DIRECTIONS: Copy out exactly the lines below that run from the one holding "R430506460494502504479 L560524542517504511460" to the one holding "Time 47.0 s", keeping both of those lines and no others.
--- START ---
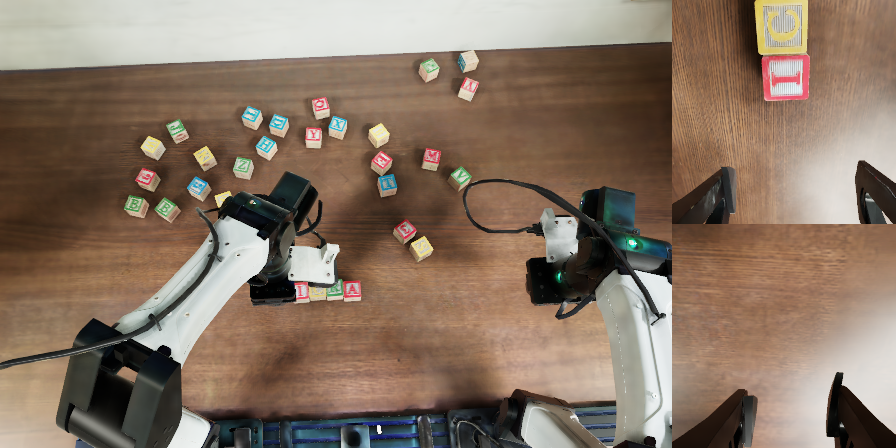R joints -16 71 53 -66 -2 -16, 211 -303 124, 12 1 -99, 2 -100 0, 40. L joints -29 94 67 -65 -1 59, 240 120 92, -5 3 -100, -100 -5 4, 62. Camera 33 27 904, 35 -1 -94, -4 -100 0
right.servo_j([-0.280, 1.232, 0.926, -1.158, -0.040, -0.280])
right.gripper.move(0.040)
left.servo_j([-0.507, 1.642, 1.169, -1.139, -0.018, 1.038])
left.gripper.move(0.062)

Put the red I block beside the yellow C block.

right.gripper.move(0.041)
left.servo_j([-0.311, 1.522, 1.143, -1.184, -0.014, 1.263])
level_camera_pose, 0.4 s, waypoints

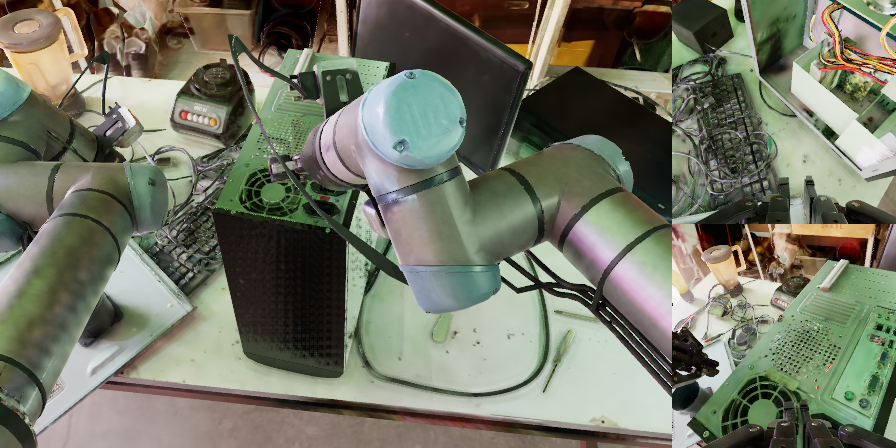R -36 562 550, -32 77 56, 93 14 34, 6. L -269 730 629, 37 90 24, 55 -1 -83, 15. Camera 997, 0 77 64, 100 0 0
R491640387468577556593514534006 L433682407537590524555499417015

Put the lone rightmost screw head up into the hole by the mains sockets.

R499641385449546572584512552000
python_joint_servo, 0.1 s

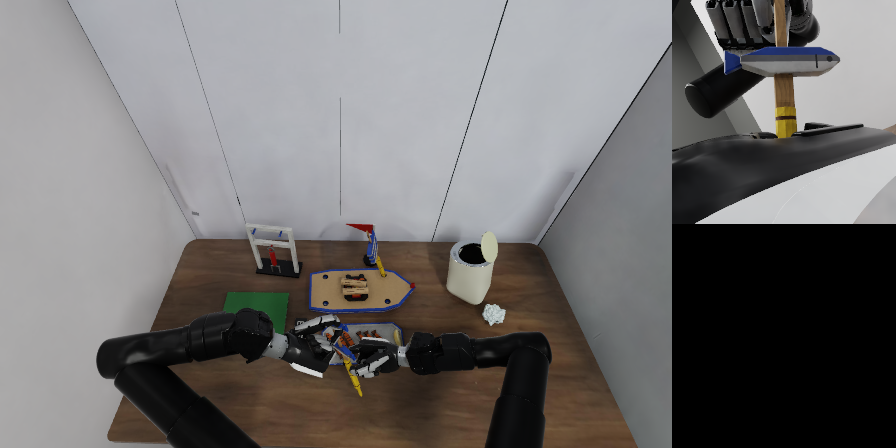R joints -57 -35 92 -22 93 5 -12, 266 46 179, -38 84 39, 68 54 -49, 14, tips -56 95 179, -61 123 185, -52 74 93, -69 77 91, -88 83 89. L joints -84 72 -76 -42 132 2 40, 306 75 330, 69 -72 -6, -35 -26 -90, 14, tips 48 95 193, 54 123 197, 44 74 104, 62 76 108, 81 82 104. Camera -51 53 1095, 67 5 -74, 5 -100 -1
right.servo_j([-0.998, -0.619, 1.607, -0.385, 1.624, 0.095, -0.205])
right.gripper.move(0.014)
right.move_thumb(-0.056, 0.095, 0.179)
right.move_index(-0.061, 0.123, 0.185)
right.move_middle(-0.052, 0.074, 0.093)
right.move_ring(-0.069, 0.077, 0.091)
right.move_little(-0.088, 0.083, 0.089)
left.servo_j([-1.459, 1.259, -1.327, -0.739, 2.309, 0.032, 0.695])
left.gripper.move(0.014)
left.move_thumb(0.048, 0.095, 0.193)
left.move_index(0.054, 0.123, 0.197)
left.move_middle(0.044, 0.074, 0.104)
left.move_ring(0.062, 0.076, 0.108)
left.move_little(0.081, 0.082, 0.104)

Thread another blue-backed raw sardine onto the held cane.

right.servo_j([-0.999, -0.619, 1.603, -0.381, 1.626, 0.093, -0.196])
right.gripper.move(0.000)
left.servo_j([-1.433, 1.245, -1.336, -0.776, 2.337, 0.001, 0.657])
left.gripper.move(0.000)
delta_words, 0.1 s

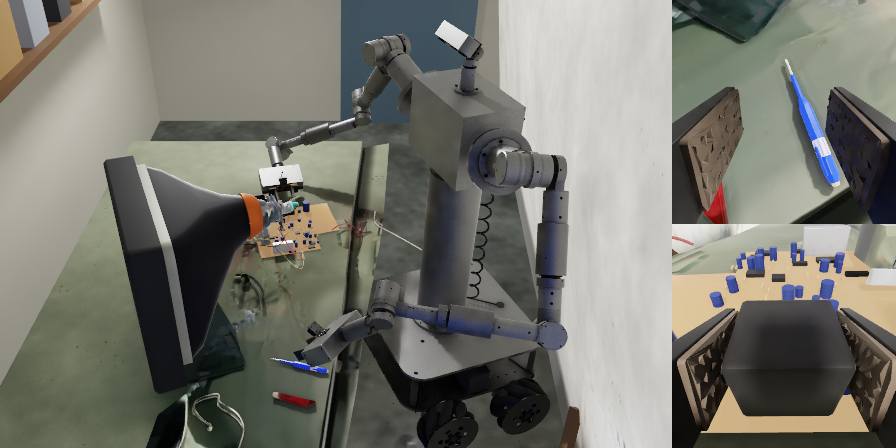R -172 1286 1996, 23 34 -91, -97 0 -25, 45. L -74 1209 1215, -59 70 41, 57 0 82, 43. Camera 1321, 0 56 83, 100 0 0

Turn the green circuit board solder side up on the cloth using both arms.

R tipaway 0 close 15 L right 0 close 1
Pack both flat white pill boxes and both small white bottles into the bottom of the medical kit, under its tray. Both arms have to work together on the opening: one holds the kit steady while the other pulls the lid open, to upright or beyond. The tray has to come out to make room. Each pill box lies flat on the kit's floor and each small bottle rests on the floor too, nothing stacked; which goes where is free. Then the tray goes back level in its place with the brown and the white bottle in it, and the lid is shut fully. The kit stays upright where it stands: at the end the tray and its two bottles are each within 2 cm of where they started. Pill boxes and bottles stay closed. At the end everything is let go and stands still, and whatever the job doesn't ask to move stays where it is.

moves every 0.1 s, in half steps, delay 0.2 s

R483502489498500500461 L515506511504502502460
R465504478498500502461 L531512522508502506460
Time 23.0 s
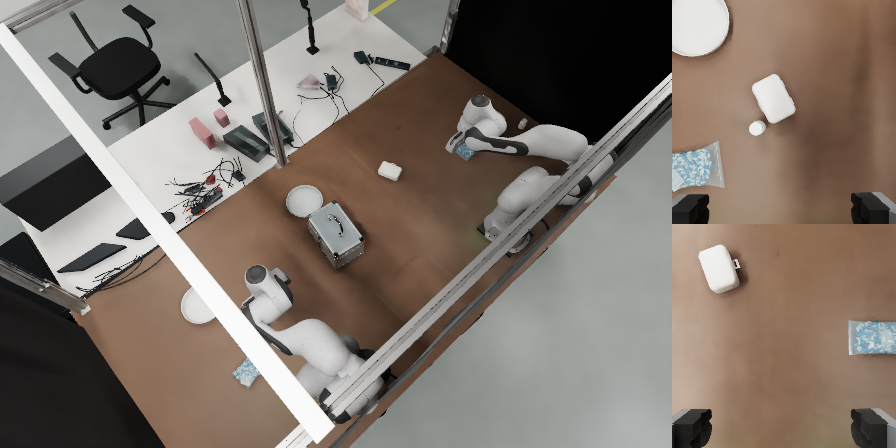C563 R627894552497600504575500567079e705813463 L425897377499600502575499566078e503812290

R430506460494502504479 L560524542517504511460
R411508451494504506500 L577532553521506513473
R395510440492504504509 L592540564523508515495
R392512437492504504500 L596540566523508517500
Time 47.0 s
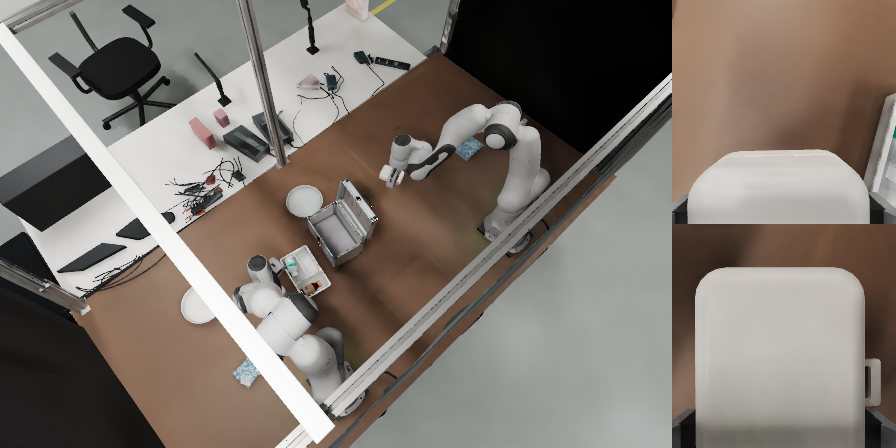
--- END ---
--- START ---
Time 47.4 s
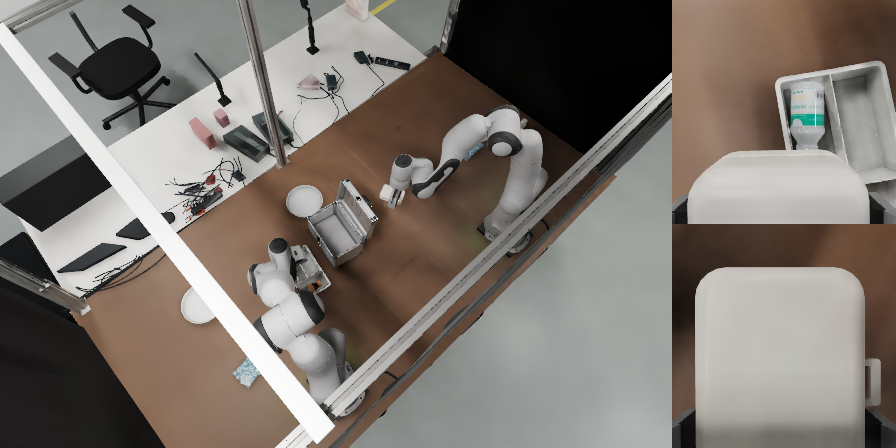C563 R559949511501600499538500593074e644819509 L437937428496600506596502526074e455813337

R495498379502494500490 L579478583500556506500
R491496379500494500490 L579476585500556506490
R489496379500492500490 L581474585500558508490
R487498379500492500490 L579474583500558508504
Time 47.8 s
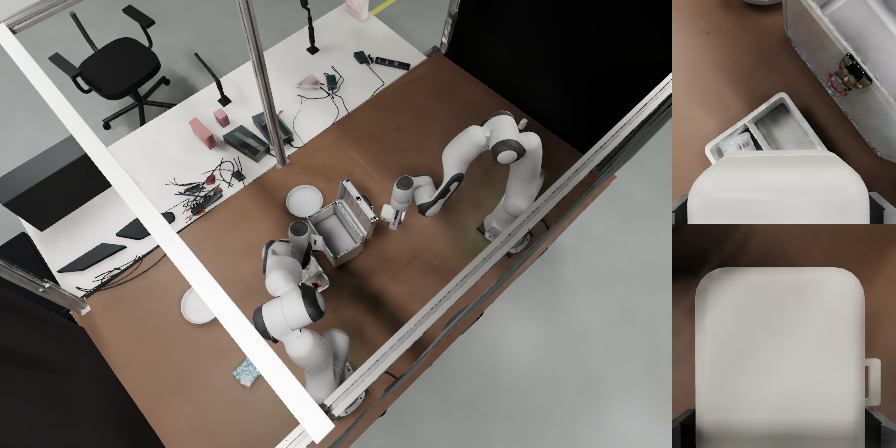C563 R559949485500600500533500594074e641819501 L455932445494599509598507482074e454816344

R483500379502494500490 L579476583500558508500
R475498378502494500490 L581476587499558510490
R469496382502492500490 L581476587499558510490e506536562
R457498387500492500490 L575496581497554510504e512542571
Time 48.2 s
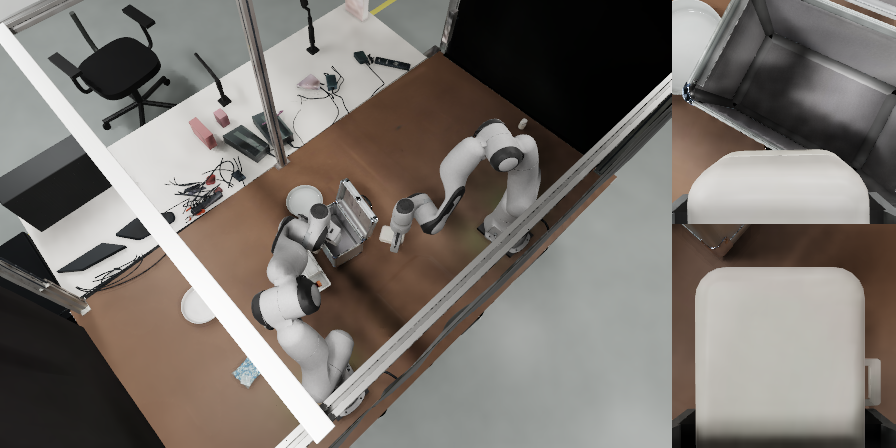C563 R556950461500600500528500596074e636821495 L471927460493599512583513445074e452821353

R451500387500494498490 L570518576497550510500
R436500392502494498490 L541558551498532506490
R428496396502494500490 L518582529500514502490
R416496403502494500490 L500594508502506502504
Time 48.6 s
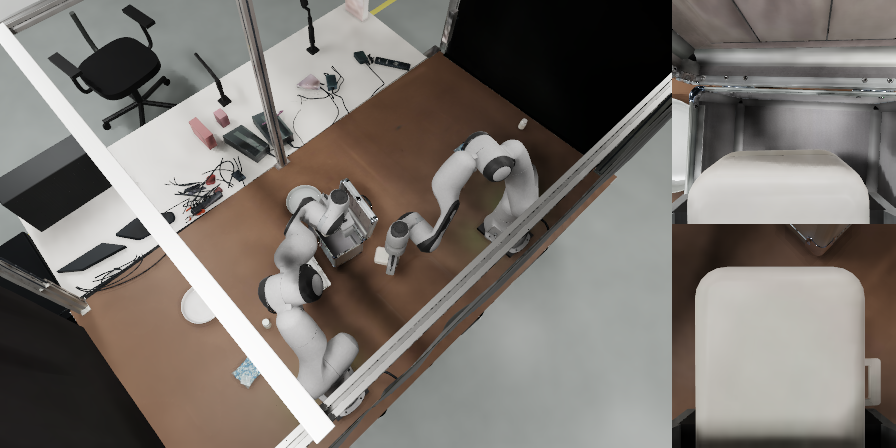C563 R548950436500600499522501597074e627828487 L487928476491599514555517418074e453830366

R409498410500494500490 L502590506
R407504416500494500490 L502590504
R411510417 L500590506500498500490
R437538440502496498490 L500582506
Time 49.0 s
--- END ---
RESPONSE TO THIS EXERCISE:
R430506460494502504479 L560524542517504511460
R411508451494504506500 L577532553521506513473
R395510440492504504509 L592540564523508515495
R392512437492504504500 L596540566523508517500
Time 47.0 s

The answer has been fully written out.